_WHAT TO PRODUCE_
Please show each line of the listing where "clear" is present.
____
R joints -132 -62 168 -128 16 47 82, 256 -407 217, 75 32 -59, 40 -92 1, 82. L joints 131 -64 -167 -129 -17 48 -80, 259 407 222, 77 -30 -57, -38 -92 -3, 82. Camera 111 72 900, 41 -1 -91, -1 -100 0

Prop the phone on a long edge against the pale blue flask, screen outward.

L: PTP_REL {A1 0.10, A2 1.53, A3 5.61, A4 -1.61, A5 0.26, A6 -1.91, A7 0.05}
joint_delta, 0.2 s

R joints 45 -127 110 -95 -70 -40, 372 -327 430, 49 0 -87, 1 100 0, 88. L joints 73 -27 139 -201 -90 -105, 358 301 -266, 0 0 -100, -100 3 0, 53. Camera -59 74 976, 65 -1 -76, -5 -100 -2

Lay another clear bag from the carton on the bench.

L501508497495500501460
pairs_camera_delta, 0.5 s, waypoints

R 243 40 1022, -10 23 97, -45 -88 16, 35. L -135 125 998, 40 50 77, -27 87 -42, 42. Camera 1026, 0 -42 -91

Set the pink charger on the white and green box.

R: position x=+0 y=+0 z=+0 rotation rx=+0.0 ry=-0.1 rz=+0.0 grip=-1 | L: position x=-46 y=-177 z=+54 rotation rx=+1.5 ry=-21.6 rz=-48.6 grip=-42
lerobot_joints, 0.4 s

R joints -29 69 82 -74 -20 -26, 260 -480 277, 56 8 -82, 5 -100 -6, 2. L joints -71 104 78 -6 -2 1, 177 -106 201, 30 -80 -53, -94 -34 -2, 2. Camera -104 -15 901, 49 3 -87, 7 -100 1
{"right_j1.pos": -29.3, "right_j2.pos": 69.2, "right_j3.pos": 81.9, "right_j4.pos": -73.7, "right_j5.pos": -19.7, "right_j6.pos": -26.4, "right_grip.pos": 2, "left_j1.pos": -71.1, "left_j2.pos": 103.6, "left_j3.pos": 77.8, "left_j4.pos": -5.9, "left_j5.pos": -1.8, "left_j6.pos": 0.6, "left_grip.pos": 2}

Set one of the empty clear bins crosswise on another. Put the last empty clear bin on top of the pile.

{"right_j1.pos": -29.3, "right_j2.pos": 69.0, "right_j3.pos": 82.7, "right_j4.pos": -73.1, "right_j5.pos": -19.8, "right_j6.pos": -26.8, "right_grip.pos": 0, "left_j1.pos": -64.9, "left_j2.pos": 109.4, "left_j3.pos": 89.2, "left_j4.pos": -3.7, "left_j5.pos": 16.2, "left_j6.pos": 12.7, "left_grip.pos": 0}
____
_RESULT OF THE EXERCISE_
Lay another clear bag from the carton on the bench.
Set one of the empty clear bins crosswise on another. Put the last empty clear bin on top of the pile.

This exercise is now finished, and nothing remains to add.